I'm always on the look-out for good English-language books about Italy, since there aren't many and lots of crazy shit has gone down and continues to go down in il bel paese (cue music). Alas, then. I just couldn't get into this book, even though Falcone was such an admirable, amazing person: he was an anti-mafia Sicilian prosecuting magistrate who was eventually murdered by the mafia in 1992 (they blew up the highway he was driving on (!)). His murder was one of the most pivotal (and depressing) events of 90s Italy.
This book, unfortunately, just felt very rambley and dry. I guess I would have preferred a long-view history of the Sicilian mafia, from its origins to how it developed under the Bourbons. Stille, instead, gives us just a few short brushstrokes of the Cosa Nostra's history (about half a chapter), and then he dives into the minutiae of the 1980s mafia landscape: in particular, the rise of the Corleonesi family (from Corleone), which was more violent and more out of control than the old time mafia families of Palermo. Stille goes into fastidious detail about the various mafiosi and their networks in 1980s Sicily, but it just feels like a lot of names and a lot of tangled relationships. I kept asking myself if this info was still relevant, thirty years later.
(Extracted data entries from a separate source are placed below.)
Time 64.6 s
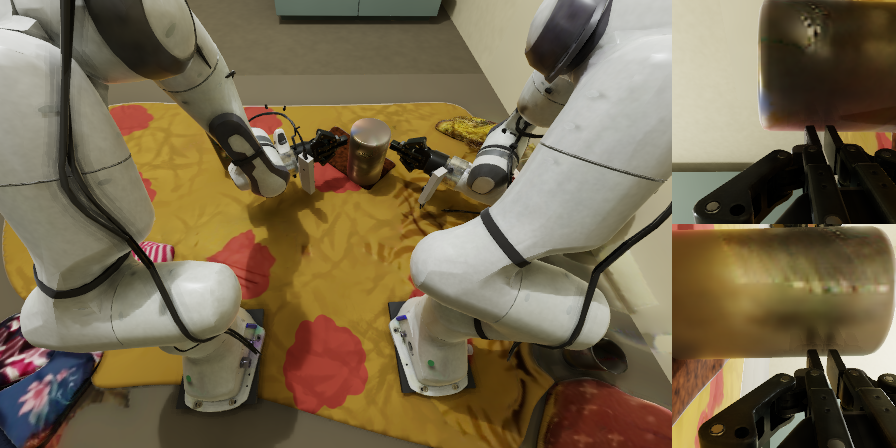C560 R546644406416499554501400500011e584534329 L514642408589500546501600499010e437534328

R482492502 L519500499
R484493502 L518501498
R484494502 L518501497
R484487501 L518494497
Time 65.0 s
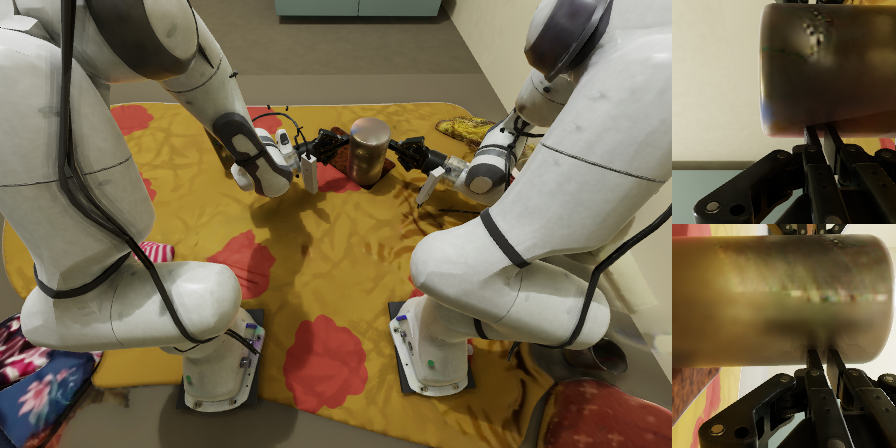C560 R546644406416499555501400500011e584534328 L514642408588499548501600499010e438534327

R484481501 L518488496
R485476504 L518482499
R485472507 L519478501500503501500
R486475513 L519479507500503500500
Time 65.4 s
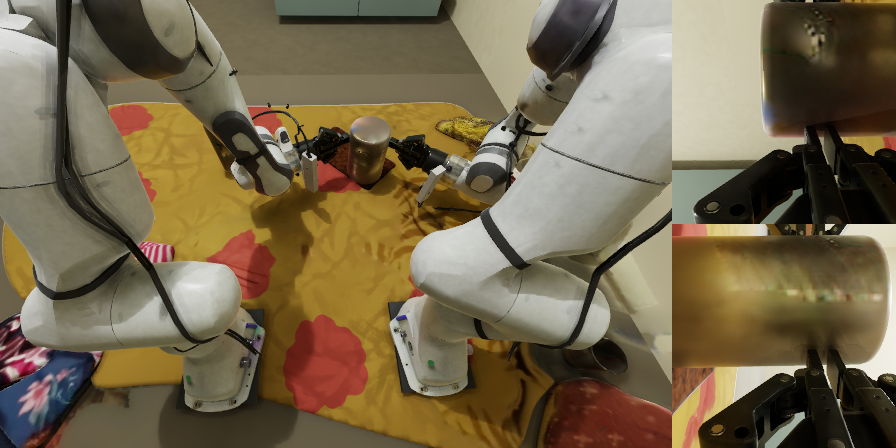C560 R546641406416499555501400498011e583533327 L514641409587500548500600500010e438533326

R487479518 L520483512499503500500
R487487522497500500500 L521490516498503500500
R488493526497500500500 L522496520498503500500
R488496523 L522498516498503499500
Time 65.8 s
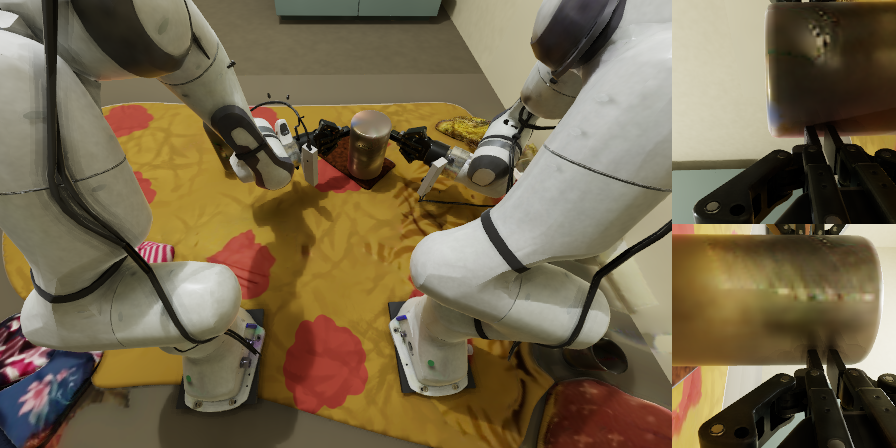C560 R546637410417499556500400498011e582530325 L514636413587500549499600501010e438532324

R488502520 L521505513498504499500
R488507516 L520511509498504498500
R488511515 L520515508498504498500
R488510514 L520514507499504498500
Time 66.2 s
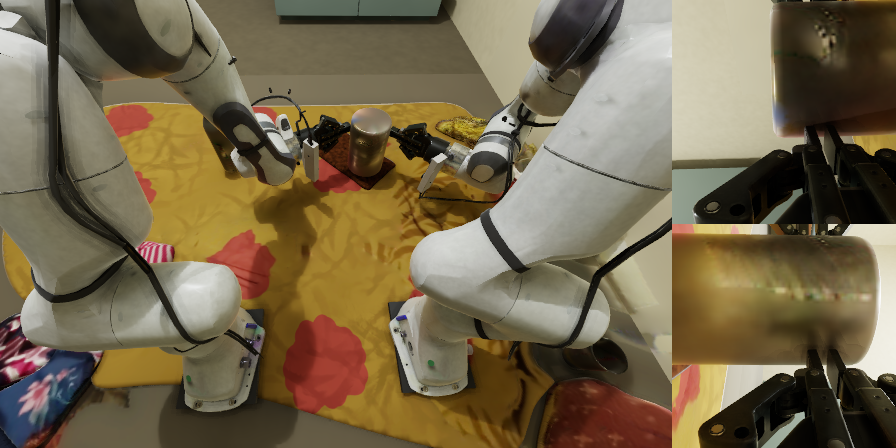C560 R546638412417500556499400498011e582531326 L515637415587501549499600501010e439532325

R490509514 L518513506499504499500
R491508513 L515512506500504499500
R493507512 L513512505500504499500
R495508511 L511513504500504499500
I should also admit that I'm not one of those people who finds the mafia intrinsically interesting. For better or worse (mostly worse), lots of people (1) make mafia jokes to me when they learn I'm Italian, or (2) romanticize stuff like The Godfather and so on. Yo, I'm all about a good “Take the (x), leave the cannoli!” joke, but this naive fascination is sometimes pretty tiresome. It's like, no, it's not really that funny and certainly not cool, it's just a giant parasite of organized crime, and it's sad and frustrating. For that reason, learning that Mr. So-and-so was part of this-and-that family, who killed Mr. Other-guy, was making my eyes glaze over. After seven chapters, I went out (BUT THEY PULL ME BACK IN). Obligatory Godfather joke.